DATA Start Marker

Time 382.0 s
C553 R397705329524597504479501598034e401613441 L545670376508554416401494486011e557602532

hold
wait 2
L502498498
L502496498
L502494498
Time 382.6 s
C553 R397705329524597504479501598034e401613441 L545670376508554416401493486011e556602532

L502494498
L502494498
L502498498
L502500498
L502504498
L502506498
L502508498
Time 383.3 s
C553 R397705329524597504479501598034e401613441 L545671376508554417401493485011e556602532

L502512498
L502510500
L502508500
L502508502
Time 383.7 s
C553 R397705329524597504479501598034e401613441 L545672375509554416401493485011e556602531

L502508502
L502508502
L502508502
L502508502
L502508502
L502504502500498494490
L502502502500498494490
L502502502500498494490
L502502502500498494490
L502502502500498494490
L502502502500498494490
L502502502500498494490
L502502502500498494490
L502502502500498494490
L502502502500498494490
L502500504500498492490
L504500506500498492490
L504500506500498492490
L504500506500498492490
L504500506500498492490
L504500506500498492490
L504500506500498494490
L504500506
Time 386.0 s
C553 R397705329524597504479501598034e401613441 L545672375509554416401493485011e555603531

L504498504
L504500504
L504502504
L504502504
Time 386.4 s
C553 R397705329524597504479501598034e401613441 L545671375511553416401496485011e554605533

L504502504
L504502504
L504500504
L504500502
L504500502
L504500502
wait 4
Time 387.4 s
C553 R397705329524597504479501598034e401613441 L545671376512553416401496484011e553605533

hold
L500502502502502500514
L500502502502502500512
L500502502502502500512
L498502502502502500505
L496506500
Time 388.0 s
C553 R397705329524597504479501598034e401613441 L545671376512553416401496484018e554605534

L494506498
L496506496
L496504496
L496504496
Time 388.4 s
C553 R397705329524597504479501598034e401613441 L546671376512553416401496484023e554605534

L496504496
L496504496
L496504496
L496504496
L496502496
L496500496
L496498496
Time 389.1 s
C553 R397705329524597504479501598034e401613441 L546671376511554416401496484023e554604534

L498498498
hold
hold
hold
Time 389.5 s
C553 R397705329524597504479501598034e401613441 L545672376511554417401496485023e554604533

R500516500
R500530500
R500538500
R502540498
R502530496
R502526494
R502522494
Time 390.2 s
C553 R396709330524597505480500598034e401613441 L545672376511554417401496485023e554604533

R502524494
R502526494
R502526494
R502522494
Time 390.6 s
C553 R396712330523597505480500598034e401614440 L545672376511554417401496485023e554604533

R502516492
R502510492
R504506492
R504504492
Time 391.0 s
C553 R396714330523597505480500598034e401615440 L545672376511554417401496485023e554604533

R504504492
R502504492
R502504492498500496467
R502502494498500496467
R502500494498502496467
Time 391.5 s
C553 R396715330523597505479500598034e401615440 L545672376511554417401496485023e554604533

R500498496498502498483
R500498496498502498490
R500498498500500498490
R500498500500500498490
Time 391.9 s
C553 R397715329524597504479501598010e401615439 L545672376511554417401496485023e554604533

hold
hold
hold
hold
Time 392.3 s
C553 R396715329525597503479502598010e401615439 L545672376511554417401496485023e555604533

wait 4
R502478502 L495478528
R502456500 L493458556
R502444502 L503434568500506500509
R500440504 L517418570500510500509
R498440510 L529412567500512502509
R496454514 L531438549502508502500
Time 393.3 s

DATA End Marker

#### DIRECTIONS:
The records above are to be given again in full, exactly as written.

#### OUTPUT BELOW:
Time 382.0 s
C553 R397705329524597504479501598034e401613441 L545670376508554416401494486011e557602532

hold
wait 2
L502498498
L502496498
L502494498
Time 382.6 s
C553 R397705329524597504479501598034e401613441 L545670376508554416401493486011e556602532

L502494498
L502494498
L502498498
L502500498
L502504498
L502506498
L502508498
Time 383.3 s
C553 R397705329524597504479501598034e401613441 L545671376508554417401493485011e556602532

L502512498
L502510500
L502508500
L502508502
Time 383.7 s
C553 R397705329524597504479501598034e401613441 L545672375509554416401493485011e556602531

L502508502
L502508502
L502508502
L502508502
L502508502
L502504502500498494490
L502502502500498494490
L502502502500498494490
L502502502500498494490
L502502502500498494490
L502502502500498494490
L502502502500498494490
L502502502500498494490
L502502502500498494490
L502502502500498494490
L502500504500498492490
L504500506500498492490
L504500506500498492490
L504500506500498492490
L504500506500498492490
L504500506500498492490
L504500506500498494490
L504500506
Time 386.0 s
C553 R397705329524597504479501598034e401613441 L545672375509554416401493485011e555603531

L504498504
L504500504
L504502504
L504502504
Time 386.4 s
C553 R397705329524597504479501598034e401613441 L545671375511553416401496485011e554605533

L504502504
L504502504
L504500504
L504500502
L504500502
L504500502
wait 4
Time 387.4 s
C553 R397705329524597504479501598034e401613441 L545671376512553416401496484011e553605533

hold
L500502502502502500514
L500502502502502500512
L500502502502502500512
L498502502502502500505
L496506500
Time 388.0 s
C553 R397705329524597504479501598034e401613441 L545671376512553416401496484018e554605534

L494506498
L496506496
L496504496
L496504496
Time 388.4 s
C553 R397705329524597504479501598034e401613441 L546671376512553416401496484023e554605534

L496504496
L496504496
L496504496
L496504496
L496502496
L496500496
L496498496
Time 389.1 s
C553 R397705329524597504479501598034e401613441 L546671376511554416401496484023e554604534

L498498498
hold
hold
hold
Time 389.5 s
C553 R397705329524597504479501598034e401613441 L545672376511554417401496485023e554604533

R500516500
R500530500
R500538500
R502540498
R502530496
R502526494
R502522494
Time 390.2 s
C553 R396709330524597505480500598034e401613441 L545672376511554417401496485023e554604533

R502524494
R502526494
R502526494
R502522494
Time 390.6 s
C553 R396712330523597505480500598034e401614440 L545672376511554417401496485023e554604533

R502516492
R502510492
R504506492
R504504492
Time 391.0 s
C553 R396714330523597505480500598034e401615440 L545672376511554417401496485023e554604533

R504504492
R502504492
R502504492498500496467
R502502494498500496467
R502500494498502496467
Time 391.5 s
C553 R396715330523597505479500598034e401615440 L545672376511554417401496485023e554604533

R500498496498502498483
R500498496498502498490
R500498498500500498490
R500498500500500498490
Time 391.9 s
C553 R397715329524597504479501598010e401615439 L545672376511554417401496485023e554604533

hold
hold
hold
hold
Time 392.3 s
C553 R396715329525597503479502598010e401615439 L545672376511554417401496485023e555604533

wait 4
R502478502 L495478528
R502456500 L493458556
R502444502 L503434568500506500509
R500440504 L517418570500510500509
R498440510 L529412567500512502509
R496454514 L531438549502508502500
Time 393.3 s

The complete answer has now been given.